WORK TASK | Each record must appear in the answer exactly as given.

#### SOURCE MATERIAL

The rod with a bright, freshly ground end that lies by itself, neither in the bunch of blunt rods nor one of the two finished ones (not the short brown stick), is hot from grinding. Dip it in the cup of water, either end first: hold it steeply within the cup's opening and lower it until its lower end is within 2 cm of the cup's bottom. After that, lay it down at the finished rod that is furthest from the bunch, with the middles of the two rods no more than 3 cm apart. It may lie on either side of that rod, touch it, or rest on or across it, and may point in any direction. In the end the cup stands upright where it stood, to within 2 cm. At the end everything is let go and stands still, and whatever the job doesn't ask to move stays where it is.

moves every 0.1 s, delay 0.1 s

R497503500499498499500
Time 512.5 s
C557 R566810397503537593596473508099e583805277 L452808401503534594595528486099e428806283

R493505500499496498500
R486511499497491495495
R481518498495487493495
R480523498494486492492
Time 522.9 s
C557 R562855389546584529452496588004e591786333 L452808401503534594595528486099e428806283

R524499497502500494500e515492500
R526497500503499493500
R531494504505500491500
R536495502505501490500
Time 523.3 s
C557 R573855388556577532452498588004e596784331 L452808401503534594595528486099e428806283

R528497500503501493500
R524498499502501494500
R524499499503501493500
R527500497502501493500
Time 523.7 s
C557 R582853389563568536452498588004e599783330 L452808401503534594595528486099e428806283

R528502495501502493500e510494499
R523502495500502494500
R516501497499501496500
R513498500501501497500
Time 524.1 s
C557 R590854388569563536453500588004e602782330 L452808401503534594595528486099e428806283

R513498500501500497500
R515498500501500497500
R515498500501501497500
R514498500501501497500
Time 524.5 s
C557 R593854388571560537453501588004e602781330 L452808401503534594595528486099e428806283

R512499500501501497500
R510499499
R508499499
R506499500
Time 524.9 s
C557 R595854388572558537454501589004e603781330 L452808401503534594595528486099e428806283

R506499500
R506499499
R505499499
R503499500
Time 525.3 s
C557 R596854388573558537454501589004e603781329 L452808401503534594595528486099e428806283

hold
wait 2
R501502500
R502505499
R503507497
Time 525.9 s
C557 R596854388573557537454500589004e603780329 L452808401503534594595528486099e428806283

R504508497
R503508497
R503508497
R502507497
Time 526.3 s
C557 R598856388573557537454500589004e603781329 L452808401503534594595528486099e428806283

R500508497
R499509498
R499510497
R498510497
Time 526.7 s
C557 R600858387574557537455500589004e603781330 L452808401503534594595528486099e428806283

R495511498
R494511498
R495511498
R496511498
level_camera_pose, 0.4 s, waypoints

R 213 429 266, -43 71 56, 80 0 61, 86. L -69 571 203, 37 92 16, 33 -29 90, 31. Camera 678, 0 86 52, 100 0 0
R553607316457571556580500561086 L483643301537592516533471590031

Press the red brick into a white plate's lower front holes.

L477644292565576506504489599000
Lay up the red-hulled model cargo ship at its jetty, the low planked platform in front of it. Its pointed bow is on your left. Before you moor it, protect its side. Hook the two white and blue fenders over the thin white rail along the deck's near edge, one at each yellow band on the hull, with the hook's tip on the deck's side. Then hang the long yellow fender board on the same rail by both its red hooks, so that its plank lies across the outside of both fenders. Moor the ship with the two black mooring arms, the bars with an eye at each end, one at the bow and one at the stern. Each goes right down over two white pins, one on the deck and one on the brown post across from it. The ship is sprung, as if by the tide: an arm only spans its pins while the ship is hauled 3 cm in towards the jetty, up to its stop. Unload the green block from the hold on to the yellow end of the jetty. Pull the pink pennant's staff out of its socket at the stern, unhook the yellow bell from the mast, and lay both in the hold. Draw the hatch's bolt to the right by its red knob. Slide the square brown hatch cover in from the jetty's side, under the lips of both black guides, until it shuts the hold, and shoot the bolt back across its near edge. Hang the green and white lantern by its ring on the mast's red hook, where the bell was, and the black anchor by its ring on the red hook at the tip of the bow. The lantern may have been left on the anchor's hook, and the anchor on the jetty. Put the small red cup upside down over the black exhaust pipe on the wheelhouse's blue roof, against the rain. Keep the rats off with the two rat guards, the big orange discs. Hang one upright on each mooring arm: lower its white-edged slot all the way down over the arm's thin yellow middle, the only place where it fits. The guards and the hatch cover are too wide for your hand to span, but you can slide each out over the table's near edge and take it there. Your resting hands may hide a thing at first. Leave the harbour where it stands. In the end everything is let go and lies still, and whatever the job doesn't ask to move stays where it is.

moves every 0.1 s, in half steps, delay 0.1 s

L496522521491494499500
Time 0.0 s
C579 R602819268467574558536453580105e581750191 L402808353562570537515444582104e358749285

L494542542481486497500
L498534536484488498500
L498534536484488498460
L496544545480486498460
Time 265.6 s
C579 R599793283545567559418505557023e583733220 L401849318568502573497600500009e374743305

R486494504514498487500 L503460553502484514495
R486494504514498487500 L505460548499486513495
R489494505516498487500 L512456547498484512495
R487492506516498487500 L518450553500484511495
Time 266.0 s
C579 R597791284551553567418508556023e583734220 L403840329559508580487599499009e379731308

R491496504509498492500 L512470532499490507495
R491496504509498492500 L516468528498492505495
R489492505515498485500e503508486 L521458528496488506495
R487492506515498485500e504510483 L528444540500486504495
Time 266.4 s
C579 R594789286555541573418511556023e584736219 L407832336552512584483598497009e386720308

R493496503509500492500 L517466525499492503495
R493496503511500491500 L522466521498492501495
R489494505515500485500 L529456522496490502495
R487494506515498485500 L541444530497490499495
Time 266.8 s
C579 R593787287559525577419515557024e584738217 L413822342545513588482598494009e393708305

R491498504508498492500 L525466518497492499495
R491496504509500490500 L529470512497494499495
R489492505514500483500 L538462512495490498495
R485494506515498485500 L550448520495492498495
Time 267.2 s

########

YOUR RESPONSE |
The rod with a bright, freshly ground end that lies by itself, neither in the bunch of blunt rods nor one of the two finished ones (not the short brown stick), is hot from grinding. Dip it in the cup of water, either end first: hold it steeply within the cup's opening and lower it until its lower end is within 2 cm of the cup's bottom. After that, lay it down at the finished rod that is furthest from the bunch, with the middles of the two rods no more than 3 cm apart. It may lie on either side of that rod, touch it, or rest on or across it, and may point in any direction. In the end the cup stands upright where it stood, to within 2 cm. At the end everything is let go and stands still, and whatever the job doesn't ask to move stays where it is.

moves every 0.1 s, delay 0.1 s

R497503500499498499500
Time 512.5 s
C557 R566810397503537593596473508099e583805277 L452808401503534594595528486099e428806283

R493505500499496498500
R486511499497491495495
R481518498495487493495
R480523498494486492492
Time 522.9 s
C557 R562855389546584529452496588004e591786333 L452808401503534594595528486099e428806283

R524499497502500494500e515492500
R526497500503499493500
R531494504505500491500
R536495502505501490500
Time 523.3 s
C557 R573855388556577532452498588004e596784331 L452808401503534594595528486099e428806283

R528497500503501493500
R524498499502501494500
R524499499503501493500
R527500497502501493500
Time 523.7 s
C557 R582853389563568536452498588004e599783330 L452808401503534594595528486099e428806283

R528502495501502493500e510494499
R523502495500502494500
R516501497499501496500
R513498500501501497500
Time 524.1 s
C557 R590854388569563536453500588004e602782330 L452808401503534594595528486099e428806283

R513498500501500497500
R515498500501500497500
R515498500501501497500
R514498500501501497500
Time 524.5 s
C557 R593854388571560537453501588004e602781330 L452808401503534594595528486099e428806283

R512499500501501497500
R510499499
R508499499
R506499500
Time 524.9 s
C557 R595854388572558537454501589004e603781330 L452808401503534594595528486099e428806283

R506499500
R506499499
R505499499
R503499500
Time 525.3 s
C557 R596854388573558537454501589004e603781329 L452808401503534594595528486099e428806283

hold
wait 2
R501502500
R502505499
R503507497
Time 525.9 s
C557 R596854388573557537454500589004e603780329 L452808401503534594595528486099e428806283

R504508497
R503508497
R503508497
R502507497
Time 526.3 s
C557 R598856388573557537454500589004e603781329 L452808401503534594595528486099e428806283

R500508497
R499509498
R499510497
R498510497
Time 526.7 s
C557 R600858387574557537455500589004e603781330 L452808401503534594595528486099e428806283

R495511498
R494511498
R495511498
R496511498
level_camera_pose, 0.4 s, waypoints

R 213 429 266, -43 71 56, 80 0 61, 86. L -69 571 203, 37 92 16, 33 -29 90, 31. Camera 678, 0 86 52, 100 0 0
R553607316457571556580500561086 L483643301537592516533471590031

Press the red brick into a white plate's lower front holes.

L477644292565576506504489599000
Lay up the red-hulled model cargo ship at its jetty, the low planked platform in front of it. Its pointed bow is on your left. Before you moor it, protect its side. Hook the two white and blue fenders over the thin white rail along the deck's near edge, one at each yellow band on the hull, with the hook's tip on the deck's side. Then hang the long yellow fender board on the same rail by both its red hooks, so that its plank lies across the outside of both fenders. Moor the ship with the two black mooring arms, the bars with an eye at each end, one at the bow and one at the stern. Each goes right down over two white pins, one on the deck and one on the brown post across from it. The ship is sprung, as if by the tide: an arm only spans its pins while the ship is hauled 3 cm in towards the jetty, up to its stop. Unload the green block from the hold on to the yellow end of the jetty. Pull the pink pennant's staff out of its socket at the stern, unhook the yellow bell from the mast, and lay both in the hold. Draw the hatch's bolt to the right by its red knob. Slide the square brown hatch cover in from the jetty's side, under the lips of both black guides, until it shuts the hold, and shoot the bolt back across its near edge. Hang the green and white lantern by its ring on the mast's red hook, where the bell was, and the black anchor by its ring on the red hook at the tip of the bow. The lantern may have been left on the anchor's hook, and the anchor on the jetty. Put the small red cup upside down over the black exhaust pipe on the wheelhouse's blue roof, against the rain. Keep the rats off with the two rat guards, the big orange discs. Hang one upright on each mooring arm: lower its white-edged slot all the way down over the arm's thin yellow middle, the only place where it fits. The guards and the hatch cover are too wide for your hand to span, but you can slide each out over the table's near edge and take it there. Your resting hands may hide a thing at first. Leave the harbour where it stands. In the end everything is let go and lies still, and whatever the job doesn't ask to move stays where it is.

moves every 0.1 s, in half steps, delay 0.1 s

L496522521491494499500
Time 0.0 s
C579 R602819268467574558536453580105e581750191 L402808353562570537515444582104e358749285

L494542542481486497500
L498534536484488498500
L498534536484488498460
L496544545480486498460
Time 265.6 s
C579 R599793283545567559418505557023e583733220 L401849318568502573497600500009e374743305

R486494504514498487500 L503460553502484514495
R486494504514498487500 L505460548499486513495
R489494505516498487500 L512456547498484512495
R487492506516498487500 L518450553500484511495
Time 266.0 s
C579 R597791284551553567418508556023e583734220 L403840329559508580487599499009e379731308

R491496504509498492500 L512470532499490507495
R491496504509498492500 L516468528498492505495
R489492505515498485500e503508486 L521458528496488506495
R487492506515498485500e504510483 L528444540500486504495
Time 266.4 s
C579 R594789286555541573418511556023e584736219 L407832336552512584483598497009e386720308

R493496503509500492500 L517466525499492503495
R493496503511500491500 L522466521498492501495
R489494505515500485500 L529456522496490502495
R487494506515498485500 L541444530497490499495
Time 266.8 s
C579 R593787287559525577419515557024e584738217 L413822342545513588482598494009e393708305

R491498504508498492500 L525466518497492499495
R491496504509500490500 L529470512497494499495
R489492505514500483500 L538462512495490498495
R485494506515498485500 L550448520495492498495
Time 267.2 s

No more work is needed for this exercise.